13387 - Commentaires sur la notion de porte-avions de Coutau-Bégarie. (avec P. Gazzano)

P. Gazzano, N. Lygeros

La stratégie maritime est organisée depuis la fin de la seconde guerre mondiale autour de deux instruments majeurs que sont le sous-marin nucléaire et le porte-avions.

Deux éléments dotés d’une force de frappe importante qui domine dans le domaine stratégique et qui permettent de mettre en exergue des schémas mentaux de topostratégie puisqu’ils jouent plus sur de la topologie que de la géométrie.

Le sous-marin est à la fois la pointe de diamant de la dissuasion et un instrument privilégié de la stratégie d’action. Le porte-avions quant à lui reste le roi de la surface, à la fois symbole et instrument de puissance.

Cette différence fait la différence dans le domaine stratégique sur le plan de la puissance de feu, car le porte-avions a un effet multiplicatif via ses avions.

Celui-ci n’avait qu’une allonge limitée, alors que le porte-avions avec son groupe aérien embarqué a une allonge de plusieurs centaines de kilomètres. Il peut frapper très loin en mer ou à l’intérieur des terres. Il constitue le moyen de projection qui occupe désormais une place centrale dans le système stratégique.

Le porte-avions en tant qu’outil projectif permet de créer une copie, non virtuelle, de la puissance d’un état. Certes, il existe nécessairement un changement d’échelle mais celle-ci est compensée par le changement sur la taille de la zone d’action.

Le porte-avions représente la combinaison de la puissance maritime et de la puissance aérienne. Il réunit toutes les qualités indispensables à la conduite d’opérations de manœuvre de crises: flexibilité, crédibilité, réversibilité, endurance.

Cette combinaison lui permet d’agir dans l’espace à trois dimensions en évitant un problème d’horizon court. Il peut donc voir plus loin, et évidemment, frapper plus loin tout en gardant une relative indépendance de manœuvre vis-à-vis du grand quartier général car il dispose d’une panoplie de moyens qui le lui permettent.

Il n’est donc pas étonnant qu’il soit constamment employé dans les crises régionales ou locales, de manière préventive ou réactive, pour soutenir un allié ou intimider ou contraindre un adversaire potentiel ou déclaré. Son registre est étendu, de la simple croisière de démonstration aux frappes aériennes massives, en passant par tous les degrés de l’intimidation de la coercition et de l’action.

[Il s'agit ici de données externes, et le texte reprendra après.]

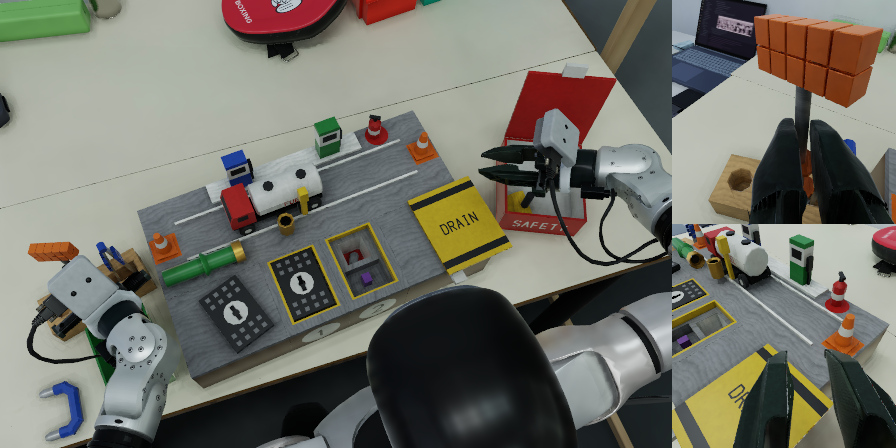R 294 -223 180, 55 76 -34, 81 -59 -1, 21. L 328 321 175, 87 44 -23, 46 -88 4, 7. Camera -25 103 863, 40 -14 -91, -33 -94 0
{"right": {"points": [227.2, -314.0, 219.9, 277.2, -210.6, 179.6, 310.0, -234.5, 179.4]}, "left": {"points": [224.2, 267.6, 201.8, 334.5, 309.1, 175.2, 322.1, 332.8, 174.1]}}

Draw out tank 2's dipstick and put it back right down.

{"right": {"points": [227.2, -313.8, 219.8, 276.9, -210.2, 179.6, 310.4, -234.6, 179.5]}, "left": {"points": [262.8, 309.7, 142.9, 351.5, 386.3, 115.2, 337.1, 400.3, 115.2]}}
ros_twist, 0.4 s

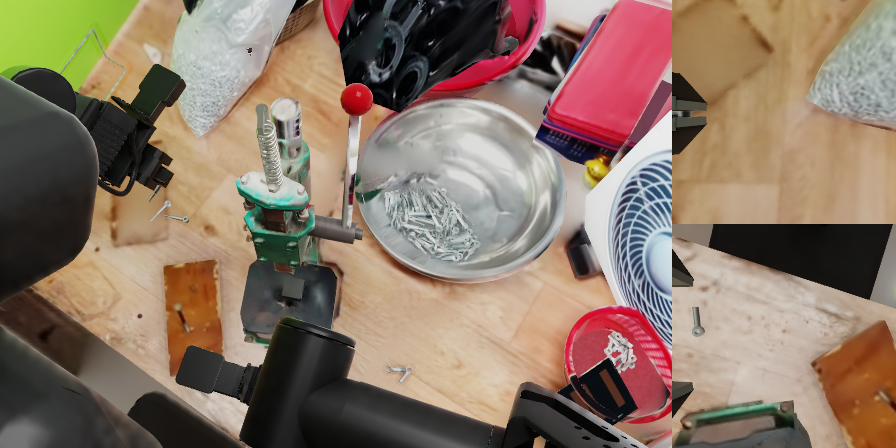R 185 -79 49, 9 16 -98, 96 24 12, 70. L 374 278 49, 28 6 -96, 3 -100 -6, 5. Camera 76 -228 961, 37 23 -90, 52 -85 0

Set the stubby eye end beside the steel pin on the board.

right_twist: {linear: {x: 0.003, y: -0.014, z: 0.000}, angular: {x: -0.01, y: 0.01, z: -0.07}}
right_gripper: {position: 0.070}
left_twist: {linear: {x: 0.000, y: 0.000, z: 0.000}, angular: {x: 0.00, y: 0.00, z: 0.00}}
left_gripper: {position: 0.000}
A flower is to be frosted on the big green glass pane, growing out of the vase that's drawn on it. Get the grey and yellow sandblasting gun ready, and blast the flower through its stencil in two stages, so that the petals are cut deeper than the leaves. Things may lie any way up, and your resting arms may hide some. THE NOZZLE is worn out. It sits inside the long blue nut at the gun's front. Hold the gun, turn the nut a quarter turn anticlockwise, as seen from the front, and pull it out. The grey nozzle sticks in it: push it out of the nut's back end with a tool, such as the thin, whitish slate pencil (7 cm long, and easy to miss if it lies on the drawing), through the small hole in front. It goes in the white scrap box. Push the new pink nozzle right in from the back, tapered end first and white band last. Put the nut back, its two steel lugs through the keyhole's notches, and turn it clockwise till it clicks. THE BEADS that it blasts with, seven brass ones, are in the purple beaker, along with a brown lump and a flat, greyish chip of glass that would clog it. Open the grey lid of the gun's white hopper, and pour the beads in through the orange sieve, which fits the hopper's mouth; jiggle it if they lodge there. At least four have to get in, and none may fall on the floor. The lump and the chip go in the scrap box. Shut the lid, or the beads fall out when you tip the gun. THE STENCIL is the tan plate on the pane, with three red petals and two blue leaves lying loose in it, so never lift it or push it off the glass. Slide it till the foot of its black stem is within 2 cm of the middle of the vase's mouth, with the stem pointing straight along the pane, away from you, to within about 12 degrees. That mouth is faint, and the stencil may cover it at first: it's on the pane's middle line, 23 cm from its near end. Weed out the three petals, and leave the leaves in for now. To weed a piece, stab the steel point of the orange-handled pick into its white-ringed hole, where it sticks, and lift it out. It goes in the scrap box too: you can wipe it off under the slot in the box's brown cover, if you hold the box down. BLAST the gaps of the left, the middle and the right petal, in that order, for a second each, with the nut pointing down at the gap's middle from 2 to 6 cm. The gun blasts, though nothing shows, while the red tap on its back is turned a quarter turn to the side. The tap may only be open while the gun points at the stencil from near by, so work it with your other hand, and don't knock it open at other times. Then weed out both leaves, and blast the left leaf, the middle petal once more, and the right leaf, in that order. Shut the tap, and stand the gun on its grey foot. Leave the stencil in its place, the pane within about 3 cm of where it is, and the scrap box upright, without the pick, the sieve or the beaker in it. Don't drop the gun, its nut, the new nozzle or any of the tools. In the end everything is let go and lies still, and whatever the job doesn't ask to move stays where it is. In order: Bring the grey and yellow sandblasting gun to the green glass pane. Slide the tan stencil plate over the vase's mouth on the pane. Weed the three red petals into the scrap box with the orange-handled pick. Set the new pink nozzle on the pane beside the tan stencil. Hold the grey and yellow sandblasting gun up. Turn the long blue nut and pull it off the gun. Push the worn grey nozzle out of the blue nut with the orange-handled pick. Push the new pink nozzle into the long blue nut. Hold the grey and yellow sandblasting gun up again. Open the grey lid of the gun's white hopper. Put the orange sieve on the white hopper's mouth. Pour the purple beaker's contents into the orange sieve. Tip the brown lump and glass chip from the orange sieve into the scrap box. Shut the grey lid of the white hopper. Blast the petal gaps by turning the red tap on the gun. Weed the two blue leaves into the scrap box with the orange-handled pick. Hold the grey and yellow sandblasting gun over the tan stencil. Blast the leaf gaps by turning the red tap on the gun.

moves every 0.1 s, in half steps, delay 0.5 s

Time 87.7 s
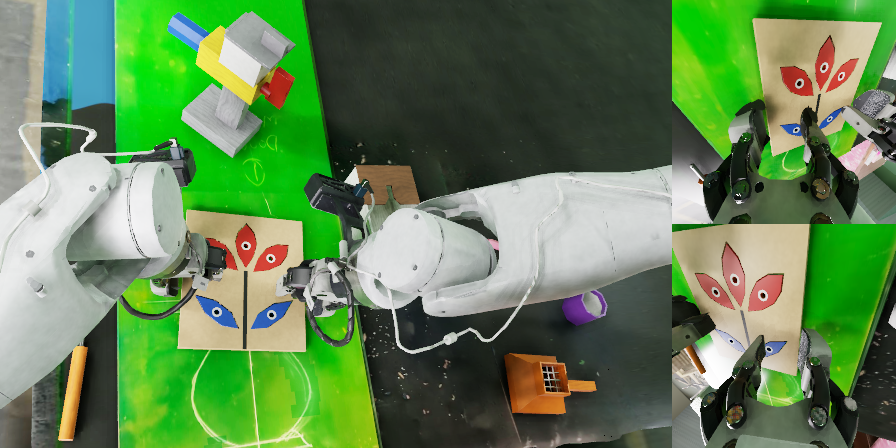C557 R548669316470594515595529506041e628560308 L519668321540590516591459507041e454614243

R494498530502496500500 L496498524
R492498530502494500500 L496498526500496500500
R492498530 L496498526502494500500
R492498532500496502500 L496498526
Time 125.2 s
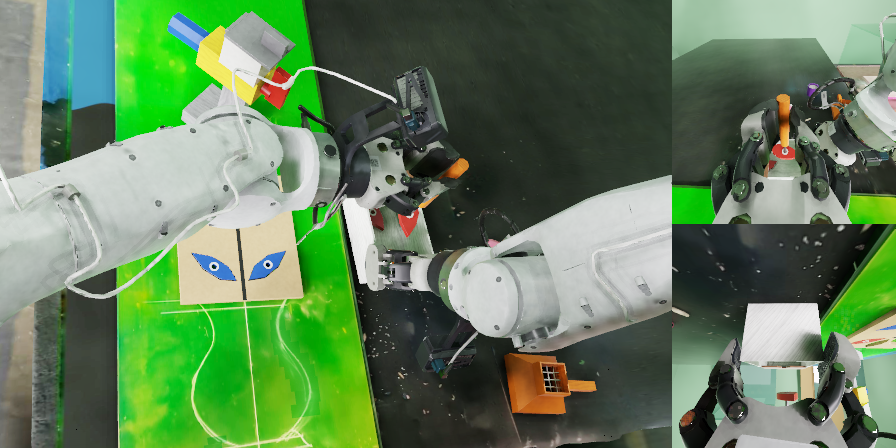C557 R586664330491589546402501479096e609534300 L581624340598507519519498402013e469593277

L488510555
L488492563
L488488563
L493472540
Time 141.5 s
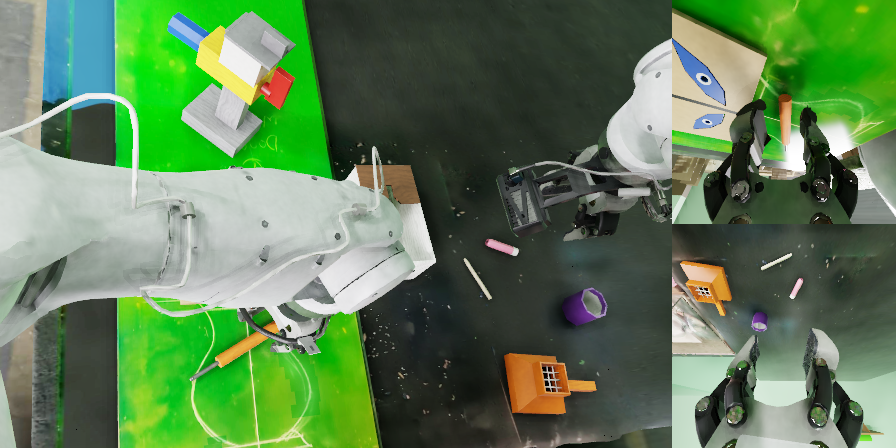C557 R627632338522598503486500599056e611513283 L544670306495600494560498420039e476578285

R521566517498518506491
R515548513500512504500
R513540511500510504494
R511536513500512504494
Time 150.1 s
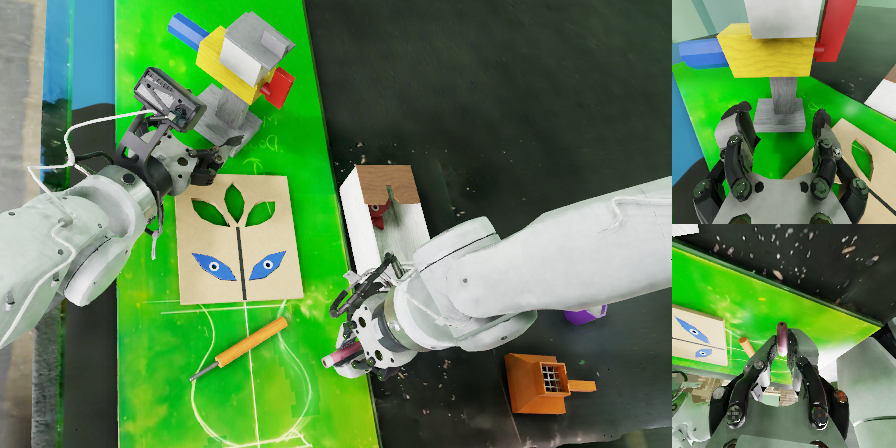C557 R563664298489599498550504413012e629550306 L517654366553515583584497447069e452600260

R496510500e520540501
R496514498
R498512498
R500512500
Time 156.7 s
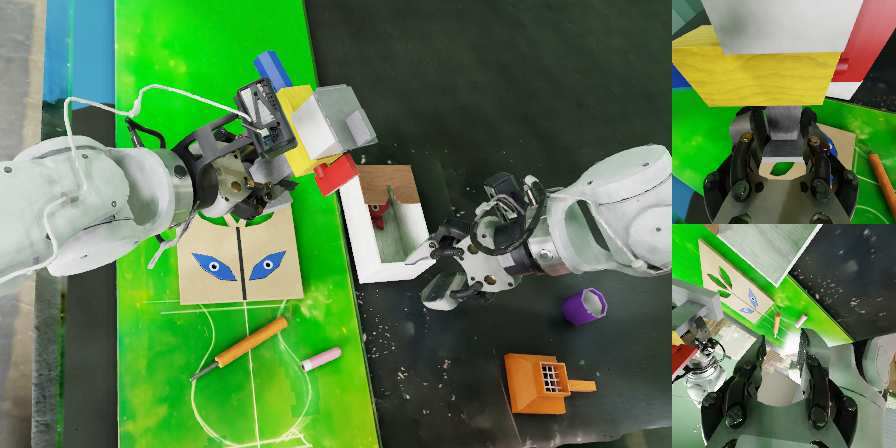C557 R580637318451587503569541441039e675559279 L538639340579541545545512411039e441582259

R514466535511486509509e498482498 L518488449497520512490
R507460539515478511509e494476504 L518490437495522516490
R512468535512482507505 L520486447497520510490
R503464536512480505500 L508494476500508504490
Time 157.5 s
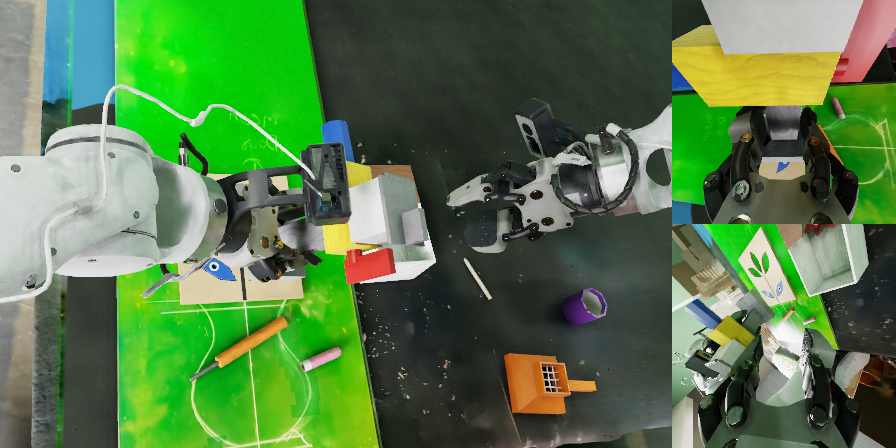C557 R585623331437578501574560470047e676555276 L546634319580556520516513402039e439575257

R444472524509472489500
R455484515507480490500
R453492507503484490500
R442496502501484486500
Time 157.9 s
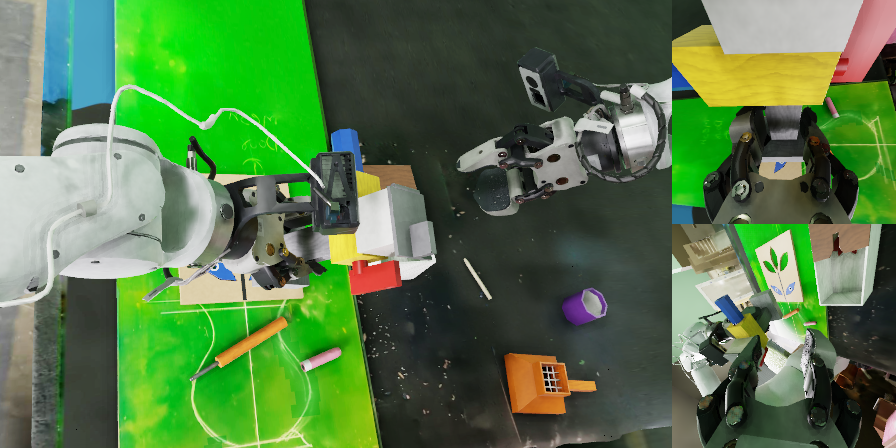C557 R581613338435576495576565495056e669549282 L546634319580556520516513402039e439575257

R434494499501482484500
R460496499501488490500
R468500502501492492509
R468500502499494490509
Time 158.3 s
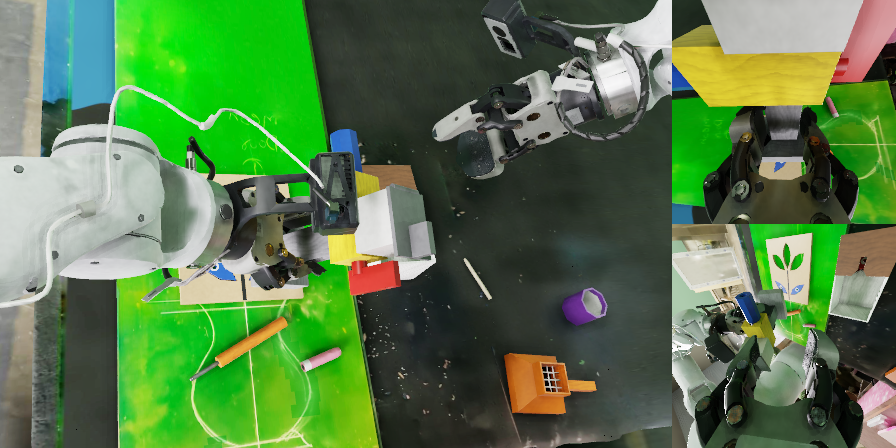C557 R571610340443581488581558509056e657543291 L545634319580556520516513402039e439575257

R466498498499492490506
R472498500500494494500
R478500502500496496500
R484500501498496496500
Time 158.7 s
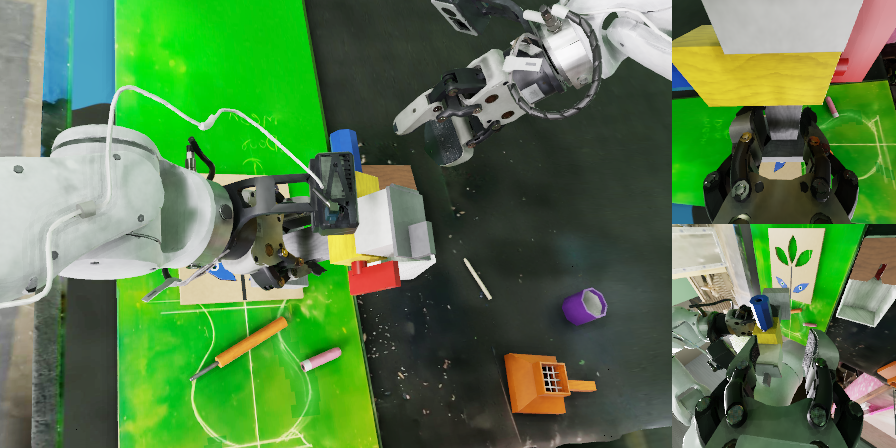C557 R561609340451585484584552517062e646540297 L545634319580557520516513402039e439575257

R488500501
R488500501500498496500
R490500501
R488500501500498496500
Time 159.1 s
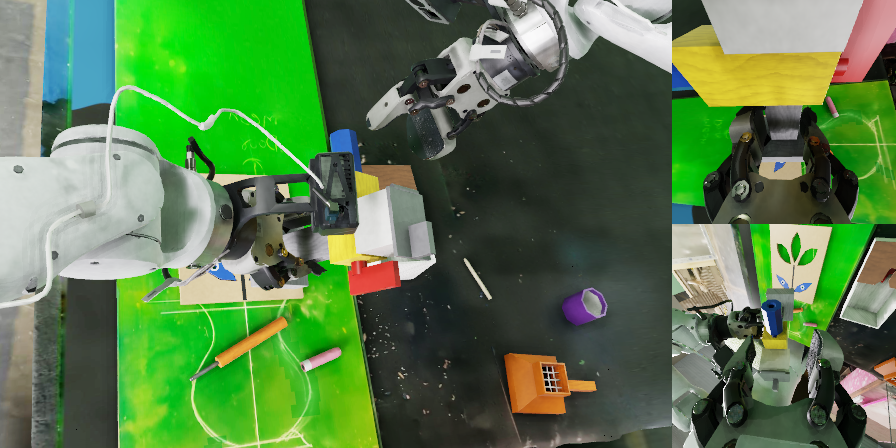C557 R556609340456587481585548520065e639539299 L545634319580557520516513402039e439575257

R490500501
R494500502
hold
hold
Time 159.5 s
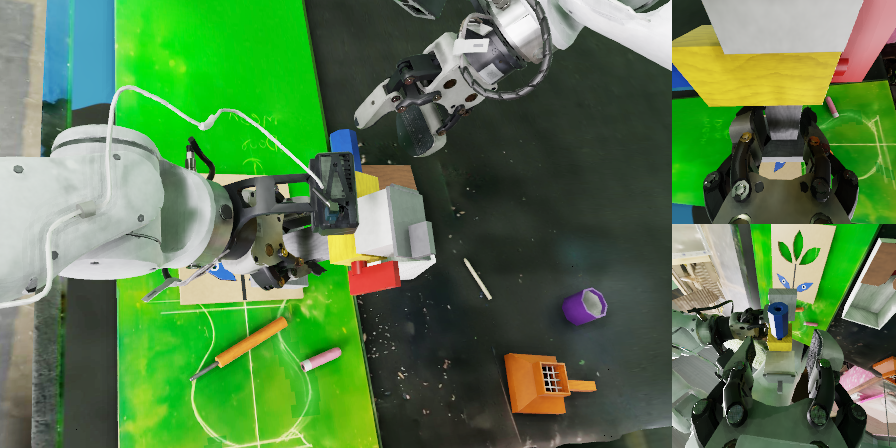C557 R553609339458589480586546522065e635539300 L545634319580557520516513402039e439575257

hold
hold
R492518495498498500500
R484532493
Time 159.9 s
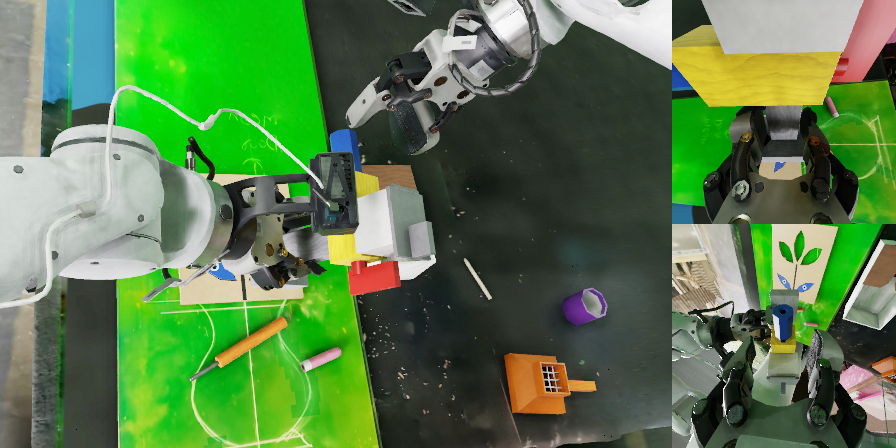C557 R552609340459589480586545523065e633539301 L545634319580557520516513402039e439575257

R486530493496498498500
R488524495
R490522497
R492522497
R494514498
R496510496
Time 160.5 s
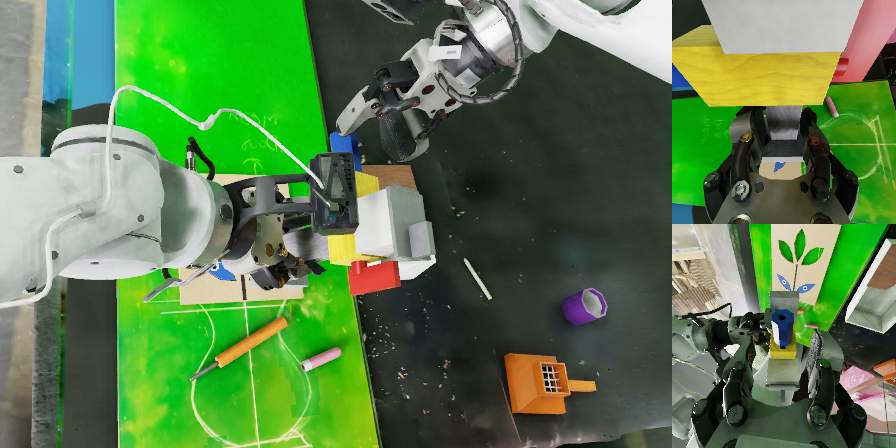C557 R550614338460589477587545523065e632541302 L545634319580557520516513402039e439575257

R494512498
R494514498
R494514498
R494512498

Ce large spectre d’intervention permet au porte-avions d’avoir une plasticité dans l’action et de cette manière, d’être polyvalent dans un cadre qui le nécessite puisqu’il dispose bien souvent de paramètres inconnus.

L’envoi d’un porte-avions lourd est un signal qu’il n’est pas possible d’ignorer même s’il n’entraîne pas automatiquement le repli ou la soumission du pays visé.

La présence d’un porte-avions lourd n’est pas une menace de guerre mais une épée de Damoclès dont il faut tenir compte nécessaire tant sa puissance est imposante en termes de dissuasion effective.